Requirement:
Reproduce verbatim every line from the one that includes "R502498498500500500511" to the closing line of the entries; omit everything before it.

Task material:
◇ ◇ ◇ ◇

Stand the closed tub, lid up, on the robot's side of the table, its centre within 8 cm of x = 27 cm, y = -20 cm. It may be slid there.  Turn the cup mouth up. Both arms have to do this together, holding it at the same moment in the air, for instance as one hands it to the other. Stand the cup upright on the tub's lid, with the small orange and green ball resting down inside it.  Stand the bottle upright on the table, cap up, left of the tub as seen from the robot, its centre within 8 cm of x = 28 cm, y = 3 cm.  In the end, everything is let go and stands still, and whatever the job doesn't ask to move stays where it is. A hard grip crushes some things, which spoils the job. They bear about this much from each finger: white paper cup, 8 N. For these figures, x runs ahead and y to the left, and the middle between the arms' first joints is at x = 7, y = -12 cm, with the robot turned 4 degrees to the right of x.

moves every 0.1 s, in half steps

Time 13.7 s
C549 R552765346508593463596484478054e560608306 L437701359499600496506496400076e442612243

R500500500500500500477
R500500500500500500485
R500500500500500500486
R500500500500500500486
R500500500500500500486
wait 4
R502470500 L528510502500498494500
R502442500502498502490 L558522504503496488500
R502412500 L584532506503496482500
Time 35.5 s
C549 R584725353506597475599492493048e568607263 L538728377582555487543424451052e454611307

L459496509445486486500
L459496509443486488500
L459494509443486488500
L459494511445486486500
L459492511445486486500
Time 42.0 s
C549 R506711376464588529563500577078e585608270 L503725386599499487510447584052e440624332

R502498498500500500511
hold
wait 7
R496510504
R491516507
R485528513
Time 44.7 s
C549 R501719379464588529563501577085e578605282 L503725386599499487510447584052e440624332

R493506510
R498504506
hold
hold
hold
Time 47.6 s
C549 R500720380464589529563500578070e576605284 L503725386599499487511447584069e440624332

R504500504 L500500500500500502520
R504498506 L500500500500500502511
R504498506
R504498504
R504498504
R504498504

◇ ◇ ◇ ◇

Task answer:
R502498498500500500511
hold
wait 7
R496510504
R491516507
R485528513
Time 44.7 s
C549 R501719379464588529563501577085e578605282 L503725386599499487510447584052e440624332

R493506510
R498504506
hold
hold
hold
Time 47.6 s
C549 R500720380464589529563500578070e576605284 L503725386599499487511447584069e440624332

R504500504 L500500500500500502520
R504498506 L500500500500500502511
R504498506
R504498504
R504498504
R504498504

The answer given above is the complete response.